Documentary Evidence

In 1663 an Act of Parliament was passed to permit parishes responsible for roads wthat passed through them to collect money from travellers to be spent on the upkeep of the roads. The roads were called Turnpikes owing to the fact that a pole or pike, resting on a central post was put across the road and swung round when the toll was paid to allow the traffic through. The Gateshead - Hexham Turnpike, constructed in 1776/7, came from Gateshead via the bridge at Swalwell, to the brickworks at Blaydon Burn, from where it ran up Summerhill Bank to Path Head and then onto Ryton.
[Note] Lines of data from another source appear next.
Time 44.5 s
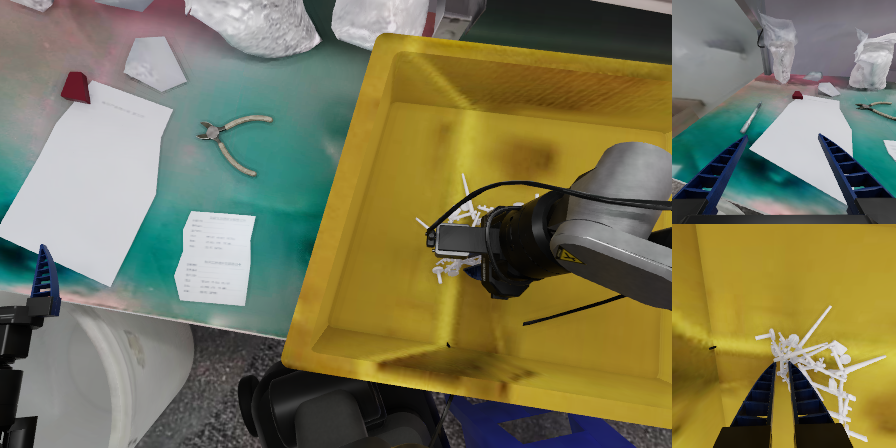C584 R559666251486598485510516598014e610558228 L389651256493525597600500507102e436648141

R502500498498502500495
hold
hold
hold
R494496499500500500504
Typical tolls would be 1/2d for pedestrians, 2s for vehicles drawn by six horses, 9d for vehicles drawn by two horses, and 3d per score for every drove of cows, hogs, goats or sheep. People travelling to church on Sundays were exempt from charges, also when travelling to funerals or visiting the sick. There were nine toll bars on the Gateshead - Hexham Turnpike, including one at Crawcrook (HER ref. 3300). The road left the county at Stanleyburn Bridge (HER ref. 3627).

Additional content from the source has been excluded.